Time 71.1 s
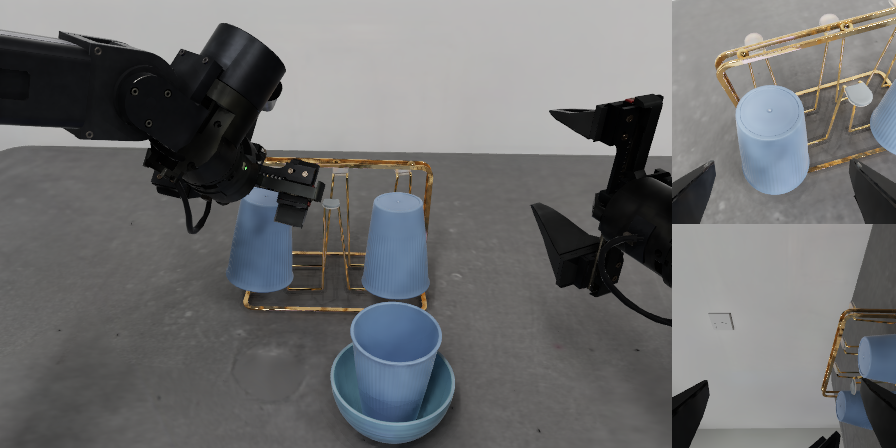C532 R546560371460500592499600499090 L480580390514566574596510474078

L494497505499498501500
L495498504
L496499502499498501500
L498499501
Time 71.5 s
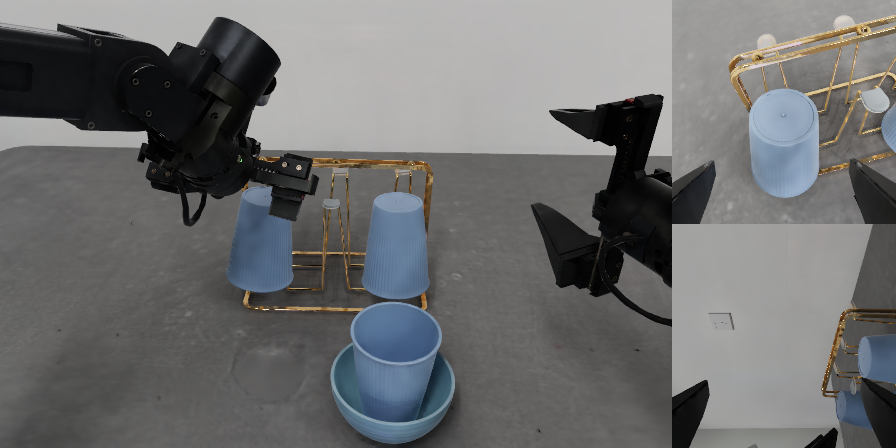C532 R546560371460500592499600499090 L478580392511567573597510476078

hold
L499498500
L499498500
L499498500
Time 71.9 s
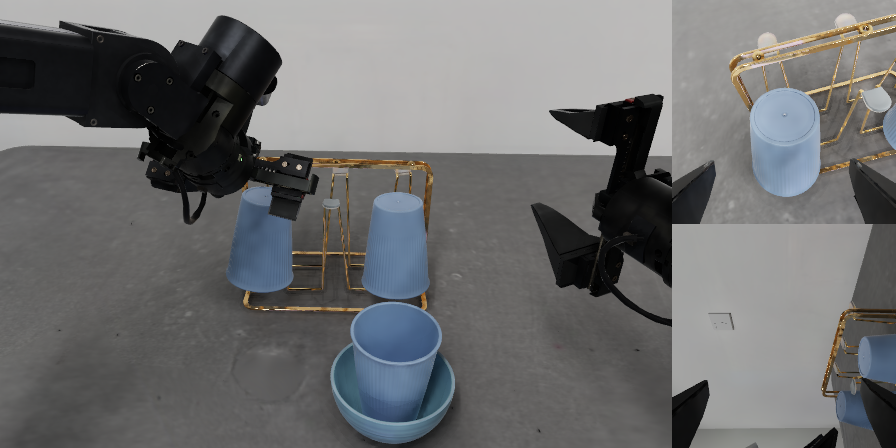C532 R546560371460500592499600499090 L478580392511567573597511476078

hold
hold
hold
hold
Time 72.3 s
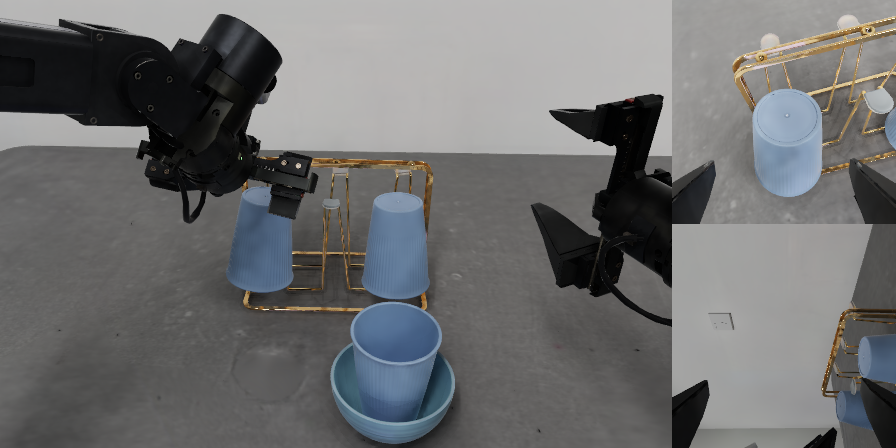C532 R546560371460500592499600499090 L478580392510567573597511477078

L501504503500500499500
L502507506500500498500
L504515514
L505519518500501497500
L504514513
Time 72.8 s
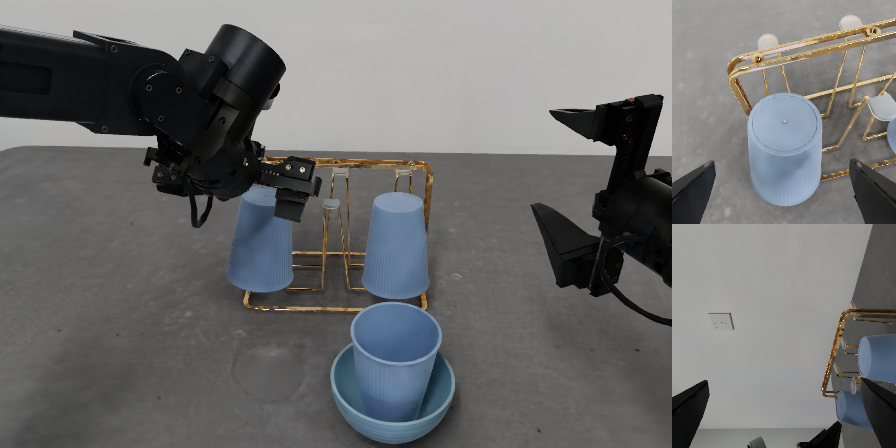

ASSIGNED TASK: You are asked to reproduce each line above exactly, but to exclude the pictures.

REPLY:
Time 71.1 s
C532 R546560371460500592499600499090 L480580390514566574596510474078

L494497505499498501500
L495498504
L496499502499498501500
L498499501
Time 71.5 s
C532 R546560371460500592499600499090 L478580392511567573597510476078

hold
L499498500
L499498500
L499498500
Time 71.9 s
C532 R546560371460500592499600499090 L478580392511567573597511476078

hold
hold
hold
hold
Time 72.3 s
C532 R546560371460500592499600499090 L478580392510567573597511477078

L501504503500500499500
L502507506500500498500
L504515514
L505519518500501497500
L504514513
Time 72.8 s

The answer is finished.